Keine Konzepte kopieren
Vor etwa vier Jahren haben wir an der Fakultät für Mathematik über eine Weiterentwicklung unseres Studienangebots nachgedacht. Wir wollten nicht nur bekannte und erprobte Konzepte kopieren, sondern selber innovativ tätig werden. Ein Ziel war, die in Magdeburg vorhandenen Potenziale bestmöglich zu nutzen. Die Magdeburger Mathematik ist traditionell sehr anwendungs- und computerorientiert. Alle Arbeitsgruppen haben eine starke, gleichwohl unterschiedliche Affinität zur Informatik im weitesten Sinne. Sowohl in der Numerik als auch in der Optimierung ist die Entwicklung und Erprobung rechnergestützter Algorithmen beispielsweise von zentraler Bedeutung.

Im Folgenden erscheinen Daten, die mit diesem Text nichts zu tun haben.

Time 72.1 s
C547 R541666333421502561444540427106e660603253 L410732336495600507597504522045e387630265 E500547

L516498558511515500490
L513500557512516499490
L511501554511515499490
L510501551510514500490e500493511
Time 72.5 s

Und die mathematischen Grundlagen von Codierungstheorie und Kryptographie liegen in den Teilen von Algebra und Diskreter Mathematik begründet, die auch von Magdeburger Wissenschaftlern betrieben werden. Es wurde uns schnell klar, wie eng unser aller Forschung mit der Informatik verknüpft ist, sei es, dass wir Nutznießer sind, sei es, dass wir Algorithmen entwickeln. Es ging dann recht schnell, einen Studiengang zu konzipieren, in dem erstmalig Informatik und Mathematik integriert wurden, die Computermathematik. Dabei wurde Wert darauf gelegt, dass die Computermathematik ein mathematischer Studiengang ist. Der Mathematikanteil liegt bei etwa 60%.

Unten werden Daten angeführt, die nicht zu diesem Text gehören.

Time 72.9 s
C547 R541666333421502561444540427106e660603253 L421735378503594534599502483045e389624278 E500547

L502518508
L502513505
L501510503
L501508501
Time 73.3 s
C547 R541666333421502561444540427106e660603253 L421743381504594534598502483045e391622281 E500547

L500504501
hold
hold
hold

Die Studierenden bekommen zu Beginn des Studiums eine solide Mathematik- und Informatikausbildung. Im Hauptstudium sollen sie sich dann für eine „computer-relevante" Vertiefung entscheiden. Das kann sich zum Beispiel darin manifestieren, dass sie komplizierte mathematische Verfahren nicht nur theoretisch verstehen, sondern auch ganz praktisch programmieren sollen. Wir bieten den Studiengang seit drei Jahren an, mittlerweile mit den Abschlüssen Bachelor, Master und Diplom.

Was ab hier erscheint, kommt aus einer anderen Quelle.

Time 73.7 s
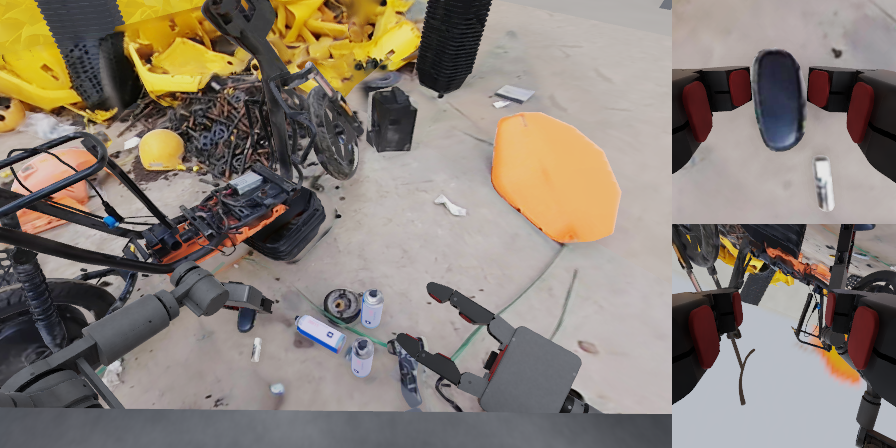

Auch das Ausland ist aufmerksam geworden. Kollegen aus Minsk etablieren zur Zeit an ihrer Heimatuniversität einen entsprechenden deutschsprachigen Masterstudiengang Computermathematik. (Lesen Sie nebenstehenden Beitrag.) Diese Entwicklung wird vom Deutschen Akademischen Austauschdienst gefördert, mit der Magdeburger Fakultät für Mathematik als Kooperationspartner. Unsere Computermathematik wird zunehmend auch an anderen deutschen Universitäten kopiert. Das Interesse der Studierenden ist groß. Es gibt viele Anfragen, auch aus dem Ausland. All dies zeigt, dass wir in Magdeburg einen hochinteressanten, innovativen und zukunftsweisenden Studiengang entwickelt haben.
Prof. Dr. Alexander Pott
In Minsk
Die Fakultät für Mathematik hat seit 1992 effektive wissenschaftliche Beziehungen zur Belorussischen Staatlichen Universität (BSU) in Minsk, Belarus (Weißrussland). Ausgeweitet wurden diese Kontakte auf die Fakultät für Wirtschaftswissenschaft und die Fakultät für Geistes-, Sozial- und Erziehungswissenschaften. Im Jahre 2001 ist ein gemeinsamer Vertrag über die wissenschaftliche Zusammenarbeit beider Universitäten bei den Festveranstaltungen zum 80-jährigen Jubiläum der Belorussischen Staatlichen Universität in Minsk unterzeichnet worden.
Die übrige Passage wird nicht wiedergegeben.